Most of these database definitions live in EDN files; the majority of tests run against a test database named "test data", whose definition can be found here. Take a look at that file -- it's just a simple set of tables names, column names and types, and then a few thousand rows of data to load into those tables.

Like test extension method definitions, schemas for DatabaseDefinition live in metabase.test.data.interface -- you can take a look and see exactly what a database definition is supposed to look like.

Your biggest job as a writer of test definitions is to write the methods needed to take a database definition, create a new database with the appropriate tables and columns, and load data into it. For non-SQL drivers, you'll need to implement tx/load-data!; :sql and :sql-jdbc have a shared implementation used by child drivers, but define their own set of test extension methods. For example, :sql (and :sql-jdbc) will handle the DDL statements for creating tables, but need to know what type it should use for the primary key, so you'll need to implement sql.tx/pk-sql-type:

(defmethod sql.tx/pk-sql-type :mysql [_] "INTEGER NOT NULL AUTO_INCREMENT")
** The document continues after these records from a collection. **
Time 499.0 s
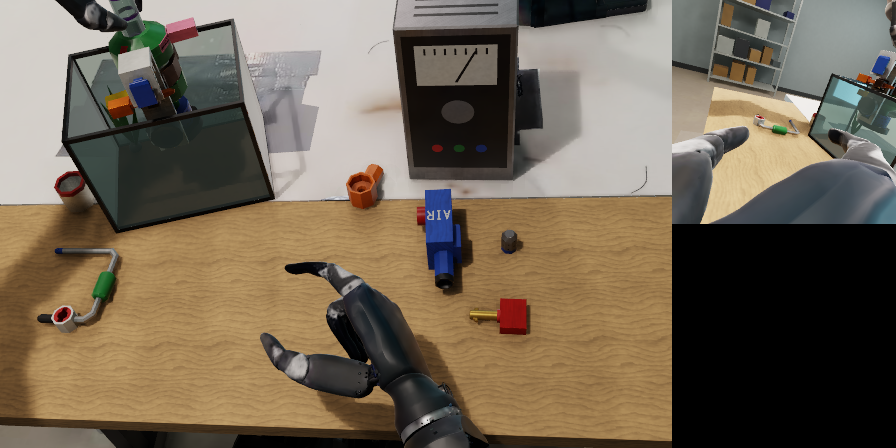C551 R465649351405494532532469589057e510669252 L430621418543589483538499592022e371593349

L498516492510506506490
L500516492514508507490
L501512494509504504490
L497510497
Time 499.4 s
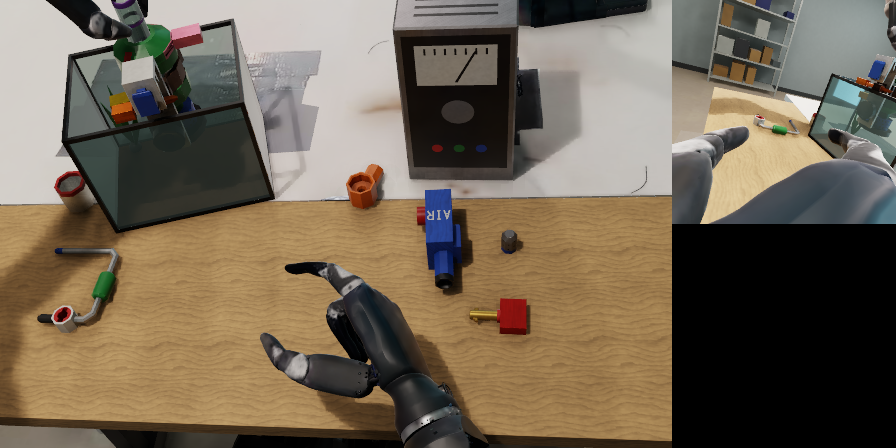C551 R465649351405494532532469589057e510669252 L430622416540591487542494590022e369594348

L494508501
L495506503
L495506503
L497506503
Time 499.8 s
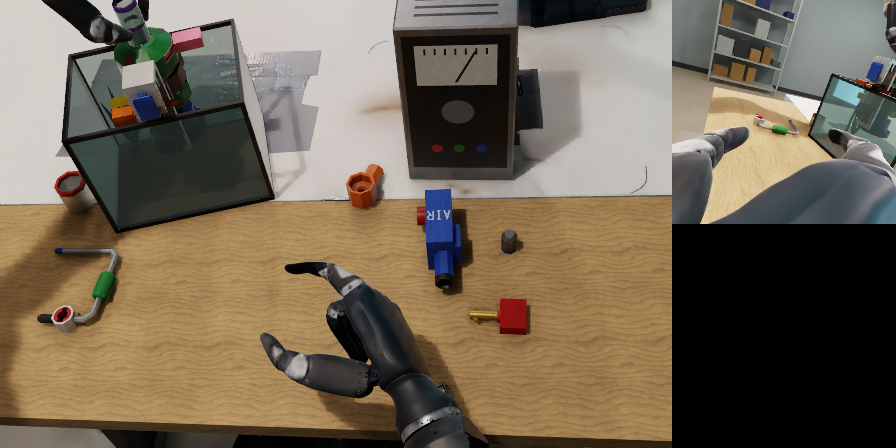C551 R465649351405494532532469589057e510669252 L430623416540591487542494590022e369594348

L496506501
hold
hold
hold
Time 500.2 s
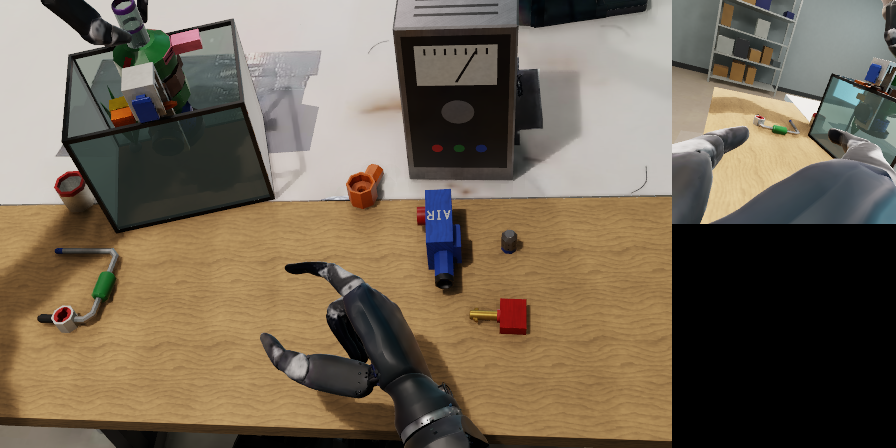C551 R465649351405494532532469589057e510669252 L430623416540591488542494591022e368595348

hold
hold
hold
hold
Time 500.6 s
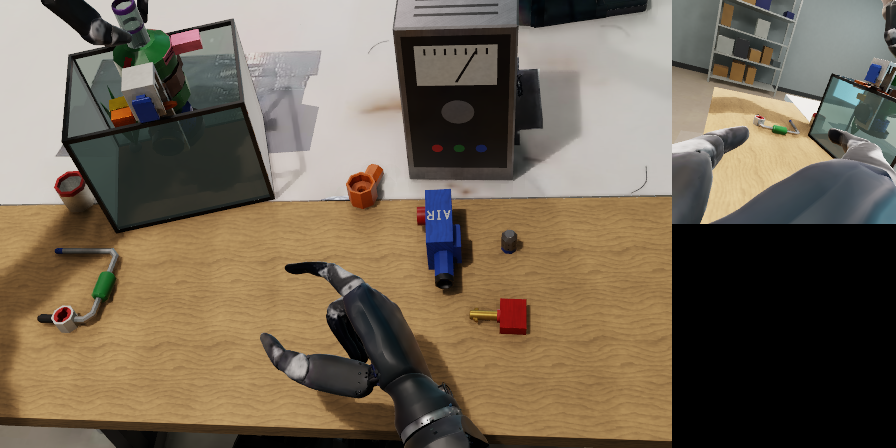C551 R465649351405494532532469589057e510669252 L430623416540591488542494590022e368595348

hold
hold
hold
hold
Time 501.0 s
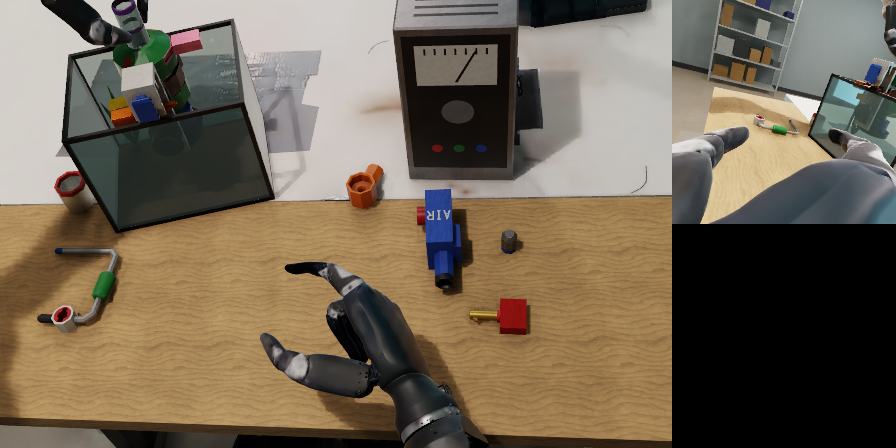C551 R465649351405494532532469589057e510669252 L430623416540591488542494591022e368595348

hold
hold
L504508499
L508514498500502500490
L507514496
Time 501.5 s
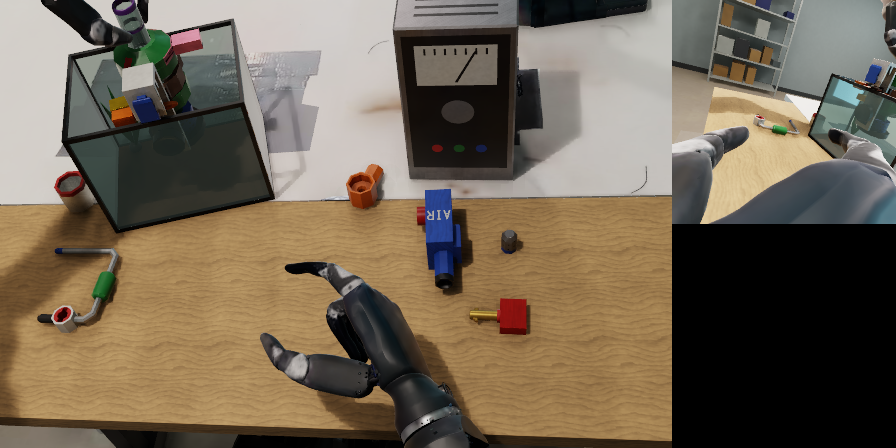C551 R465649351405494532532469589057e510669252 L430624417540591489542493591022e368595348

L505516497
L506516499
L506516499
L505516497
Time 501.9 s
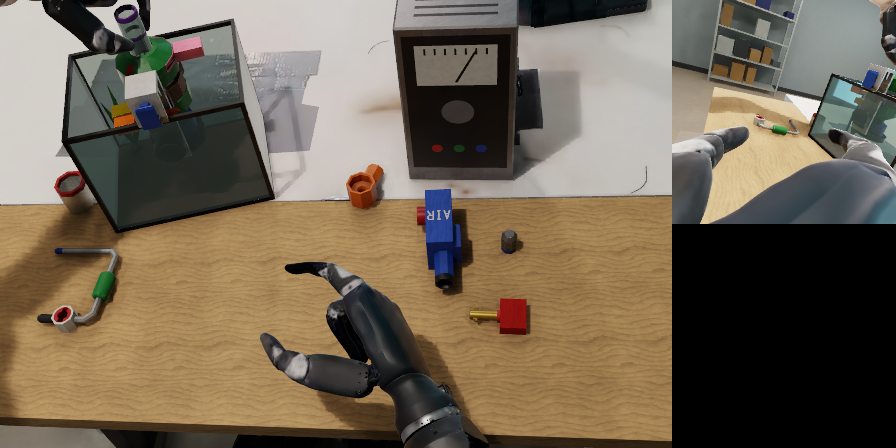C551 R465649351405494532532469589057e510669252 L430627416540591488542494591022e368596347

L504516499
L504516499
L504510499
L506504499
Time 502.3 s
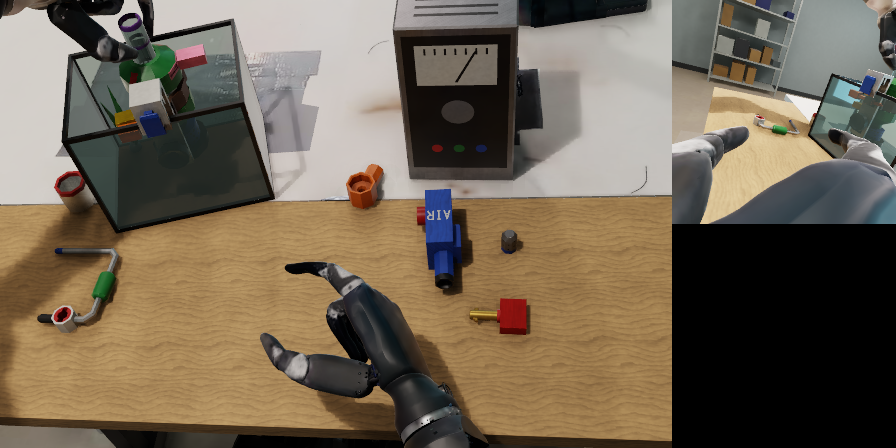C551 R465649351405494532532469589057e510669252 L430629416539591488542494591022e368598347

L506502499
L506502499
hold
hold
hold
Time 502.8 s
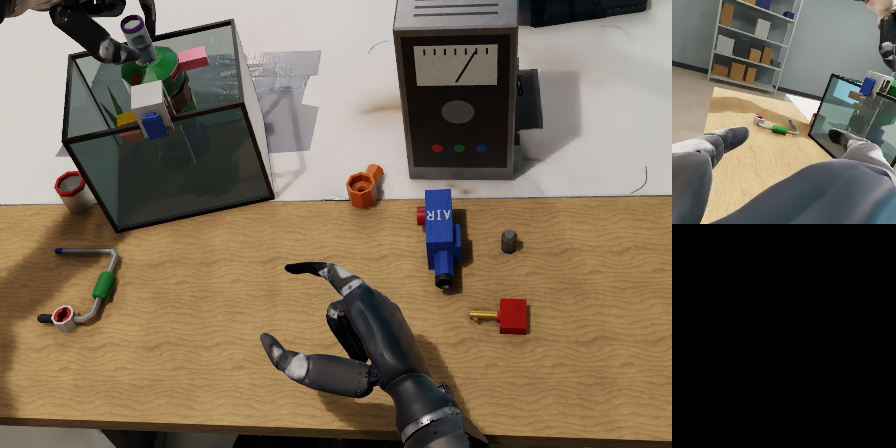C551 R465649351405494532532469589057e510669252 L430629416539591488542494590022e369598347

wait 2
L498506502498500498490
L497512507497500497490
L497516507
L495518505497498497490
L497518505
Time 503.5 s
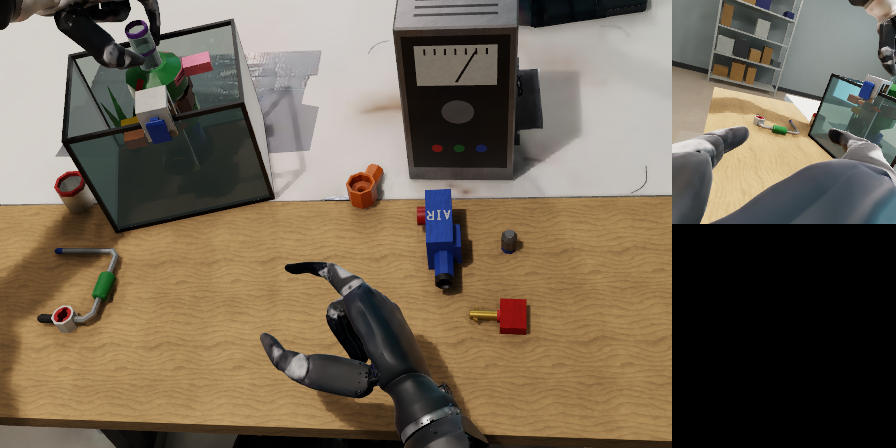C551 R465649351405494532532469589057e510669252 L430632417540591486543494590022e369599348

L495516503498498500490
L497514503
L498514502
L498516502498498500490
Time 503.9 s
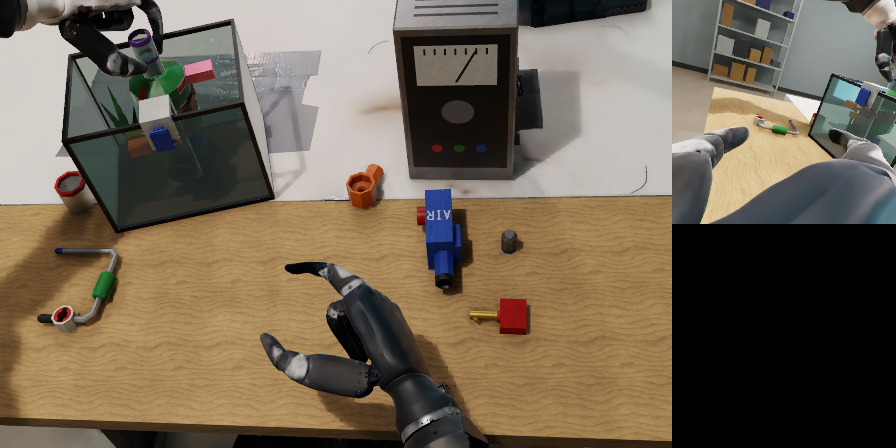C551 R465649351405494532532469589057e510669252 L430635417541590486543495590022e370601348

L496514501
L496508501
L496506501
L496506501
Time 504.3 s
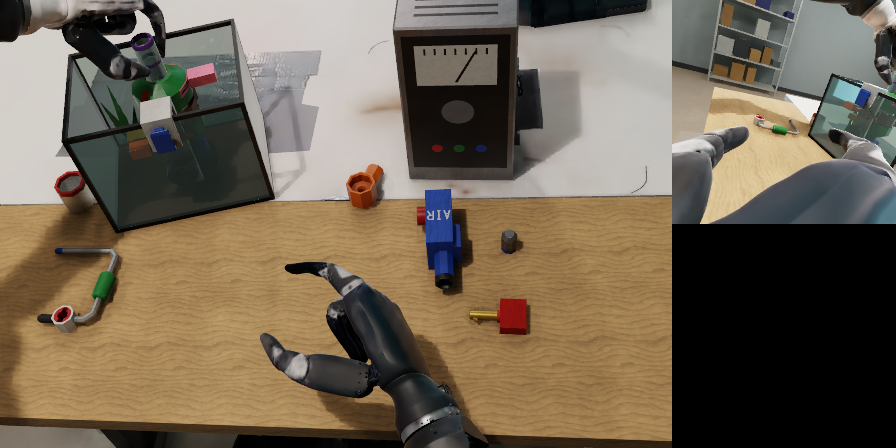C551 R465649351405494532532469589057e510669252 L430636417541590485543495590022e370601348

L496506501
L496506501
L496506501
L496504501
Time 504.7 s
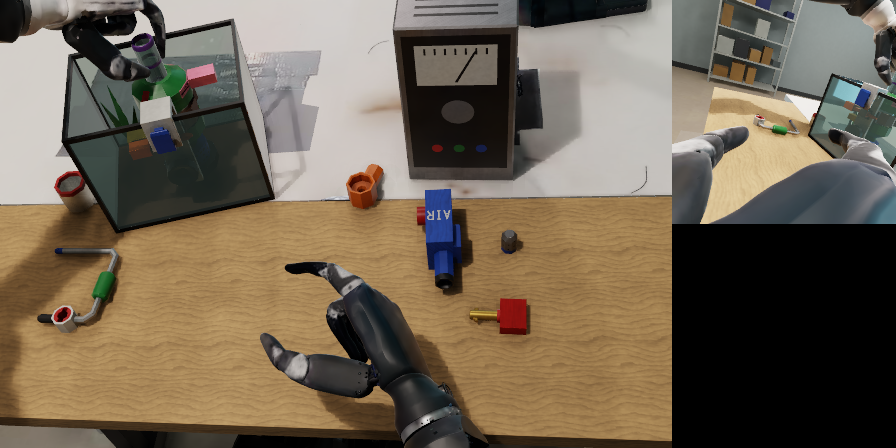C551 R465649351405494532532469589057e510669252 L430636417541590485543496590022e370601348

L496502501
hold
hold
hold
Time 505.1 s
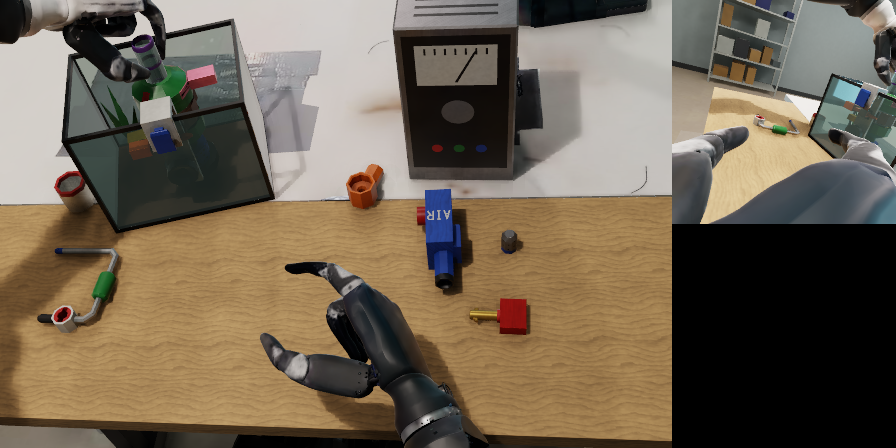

I'd like to document every single test extension method in detail here, but until I find the time to do that, the methods are all documented in the codebase itself; take a look at the appropriate test extension namespaces and see which methods you'll need to implement. You can also refer to the test extensions written for other similar drivers to get a picture of what exactly it is you need to be doing.

Connection Details

Of course, Metabase also needs to know how it can connect to your newly created database. Specifically, it needs to know what it should save as part of the connection :details map when it saves the newly created database as a Database object. All drivers with test extensions need to implement tx/dbdef->connection-details to return an appropriate set of :details for a given database definition. For example:

(defmethod tx/dbdef->connection-details :mysql [_ context {:keys [database-name]}]
  (merge
   {:host     (tx/db-test-env-var :mysql :host "localhost")
    :port     (tx/db-test-env-var :mysql :port 3306)
    :user     (tx/db-test-env-var :mysql :user "root")
    ;; :timezone :America/Los_Angeles
    :serverTimezone "UTC"}
   (when-let [password (tx/db-test-env-var :mysql :password)]
     {:password password})
   (when (= context :db)
     {:db database-name})))

Let's take a look at what's going on here.

Connection context

tx/dbdef->connection-details is called in two different contexts:

  • When creating a database,
  • And when loading data into one and syncing.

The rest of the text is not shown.